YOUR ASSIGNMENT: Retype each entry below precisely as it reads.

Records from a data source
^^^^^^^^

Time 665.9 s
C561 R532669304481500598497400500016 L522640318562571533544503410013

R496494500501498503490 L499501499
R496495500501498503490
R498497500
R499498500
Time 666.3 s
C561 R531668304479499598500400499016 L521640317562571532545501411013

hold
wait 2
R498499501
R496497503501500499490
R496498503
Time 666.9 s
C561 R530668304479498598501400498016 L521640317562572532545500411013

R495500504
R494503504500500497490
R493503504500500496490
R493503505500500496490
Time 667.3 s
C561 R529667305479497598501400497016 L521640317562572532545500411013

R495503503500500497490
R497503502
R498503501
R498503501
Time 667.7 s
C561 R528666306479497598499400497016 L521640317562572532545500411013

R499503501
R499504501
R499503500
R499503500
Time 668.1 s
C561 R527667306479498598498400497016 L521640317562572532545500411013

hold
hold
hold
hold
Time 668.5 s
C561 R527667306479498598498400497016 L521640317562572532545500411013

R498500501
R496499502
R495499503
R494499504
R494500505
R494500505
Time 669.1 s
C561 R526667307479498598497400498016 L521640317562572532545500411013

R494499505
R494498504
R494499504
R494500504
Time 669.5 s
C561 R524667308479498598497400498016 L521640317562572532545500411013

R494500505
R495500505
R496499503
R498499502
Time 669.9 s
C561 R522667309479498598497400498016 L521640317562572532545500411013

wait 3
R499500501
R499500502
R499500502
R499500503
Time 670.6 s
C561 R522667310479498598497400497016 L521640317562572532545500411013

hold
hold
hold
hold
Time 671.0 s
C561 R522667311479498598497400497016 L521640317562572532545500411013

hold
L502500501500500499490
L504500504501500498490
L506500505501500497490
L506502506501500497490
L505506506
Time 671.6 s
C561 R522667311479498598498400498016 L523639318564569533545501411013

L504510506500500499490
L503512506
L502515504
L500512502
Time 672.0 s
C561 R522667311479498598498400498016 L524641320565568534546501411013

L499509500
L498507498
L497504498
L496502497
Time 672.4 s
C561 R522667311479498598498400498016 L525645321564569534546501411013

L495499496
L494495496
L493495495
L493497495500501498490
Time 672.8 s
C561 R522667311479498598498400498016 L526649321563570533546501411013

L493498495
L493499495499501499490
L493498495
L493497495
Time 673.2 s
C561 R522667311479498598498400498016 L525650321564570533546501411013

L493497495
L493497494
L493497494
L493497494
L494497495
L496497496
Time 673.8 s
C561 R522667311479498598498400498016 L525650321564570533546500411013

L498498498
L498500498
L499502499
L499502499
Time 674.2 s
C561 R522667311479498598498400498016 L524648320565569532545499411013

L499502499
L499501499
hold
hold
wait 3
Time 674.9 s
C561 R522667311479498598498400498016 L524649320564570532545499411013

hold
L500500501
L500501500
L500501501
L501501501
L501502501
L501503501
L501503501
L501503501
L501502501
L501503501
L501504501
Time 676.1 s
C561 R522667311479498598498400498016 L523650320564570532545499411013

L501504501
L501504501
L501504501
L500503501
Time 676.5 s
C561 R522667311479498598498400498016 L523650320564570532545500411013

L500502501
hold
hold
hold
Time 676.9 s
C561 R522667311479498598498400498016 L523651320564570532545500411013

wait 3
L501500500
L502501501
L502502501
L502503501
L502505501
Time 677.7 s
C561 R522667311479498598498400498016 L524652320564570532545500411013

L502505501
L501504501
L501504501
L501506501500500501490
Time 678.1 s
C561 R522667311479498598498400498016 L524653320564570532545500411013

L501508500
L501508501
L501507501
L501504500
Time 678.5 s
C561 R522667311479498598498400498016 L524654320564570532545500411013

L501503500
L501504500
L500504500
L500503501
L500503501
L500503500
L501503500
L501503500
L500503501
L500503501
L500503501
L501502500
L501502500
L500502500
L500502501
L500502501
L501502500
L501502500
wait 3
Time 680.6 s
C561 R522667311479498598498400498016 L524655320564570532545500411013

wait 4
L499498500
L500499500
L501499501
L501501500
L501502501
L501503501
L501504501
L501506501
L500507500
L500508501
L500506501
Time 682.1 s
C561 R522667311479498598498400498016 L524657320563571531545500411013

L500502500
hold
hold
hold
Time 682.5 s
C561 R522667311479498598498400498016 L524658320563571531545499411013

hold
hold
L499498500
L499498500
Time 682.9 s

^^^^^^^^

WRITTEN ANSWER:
Time 665.9 s
C561 R532669304481500598497400500016 L522640318562571533544503410013

R496494500501498503490 L499501499
R496495500501498503490
R498497500
R499498500
Time 666.3 s
C561 R531668304479499598500400499016 L521640317562571532545501411013

hold
wait 2
R498499501
R496497503501500499490
R496498503
Time 666.9 s
C561 R530668304479498598501400498016 L521640317562572532545500411013

R495500504
R494503504500500497490
R493503504500500496490
R493503505500500496490
Time 667.3 s
C561 R529667305479497598501400497016 L521640317562572532545500411013

R495503503500500497490
R497503502
R498503501
R498503501
Time 667.7 s
C561 R528666306479497598499400497016 L521640317562572532545500411013

R499503501
R499504501
R499503500
R499503500
Time 668.1 s
C561 R527667306479498598498400497016 L521640317562572532545500411013

hold
hold
hold
hold
Time 668.5 s
C561 R527667306479498598498400497016 L521640317562572532545500411013

R498500501
R496499502
R495499503
R494499504
R494500505
R494500505
Time 669.1 s
C561 R526667307479498598497400498016 L521640317562572532545500411013

R494499505
R494498504
R494499504
R494500504
Time 669.5 s
C561 R524667308479498598497400498016 L521640317562572532545500411013

R494500505
R495500505
R496499503
R498499502
Time 669.9 s
C561 R522667309479498598497400498016 L521640317562572532545500411013

wait 3
R499500501
R499500502
R499500502
R499500503
Time 670.6 s
C561 R522667310479498598497400497016 L521640317562572532545500411013

hold
hold
hold
hold
Time 671.0 s
C561 R522667311479498598497400497016 L521640317562572532545500411013

hold
L502500501500500499490
L504500504501500498490
L506500505501500497490
L506502506501500497490
L505506506
Time 671.6 s
C561 R522667311479498598498400498016 L523639318564569533545501411013

L504510506500500499490
L503512506
L502515504
L500512502
Time 672.0 s
C561 R522667311479498598498400498016 L524641320565568534546501411013

L499509500
L498507498
L497504498
L496502497
Time 672.4 s
C561 R522667311479498598498400498016 L525645321564569534546501411013

L495499496
L494495496
L493495495
L493497495500501498490
Time 672.8 s
C561 R522667311479498598498400498016 L526649321563570533546501411013

L493498495
L493499495499501499490
L493498495
L493497495
Time 673.2 s
C561 R522667311479498598498400498016 L525650321564570533546501411013

L493497495
L493497494
L493497494
L493497494
L494497495
L496497496
Time 673.8 s
C561 R522667311479498598498400498016 L525650321564570533546500411013

L498498498
L498500498
L499502499
L499502499
Time 674.2 s
C561 R522667311479498598498400498016 L524648320565569532545499411013

L499502499
L499501499
hold
hold
wait 3
Time 674.9 s
C561 R522667311479498598498400498016 L524649320564570532545499411013

hold
L500500501
L500501500
L500501501
L501501501
L501502501
L501503501
L501503501
L501503501
L501502501
L501503501
L501504501
Time 676.1 s
C561 R522667311479498598498400498016 L523650320564570532545499411013

L501504501
L501504501
L501504501
L500503501
Time 676.5 s
C561 R522667311479498598498400498016 L523650320564570532545500411013

L500502501
hold
hold
hold
Time 676.9 s
C561 R522667311479498598498400498016 L523651320564570532545500411013

wait 3
L501500500
L502501501
L502502501
L502503501
L502505501
Time 677.7 s
C561 R522667311479498598498400498016 L524652320564570532545500411013

L502505501
L501504501
L501504501
L501506501500500501490
Time 678.1 s
C561 R522667311479498598498400498016 L524653320564570532545500411013

L501508500
L501508501
L501507501
L501504500
Time 678.5 s
C561 R522667311479498598498400498016 L524654320564570532545500411013

L501503500
L501504500
L500504500
L500503501
L500503501
L500503500
L501503500
L501503500
L500503501
L500503501
L500503501
L501502500
L501502500
L500502500
L500502501
L500502501
L501502500
L501502500
wait 3
Time 680.6 s
C561 R522667311479498598498400498016 L524655320564570532545500411013

wait 4
L499498500
L500499500
L501499501
L501501500
L501502501
L501503501
L501504501
L501506501
L500507500
L500508501
L500506501
Time 682.1 s
C561 R522667311479498598498400498016 L524657320563571531545500411013

L500502500
hold
hold
hold
Time 682.5 s
C561 R522667311479498598498400498016 L524658320563571531545499411013

hold
hold
L499498500
L499498500
Time 682.9 s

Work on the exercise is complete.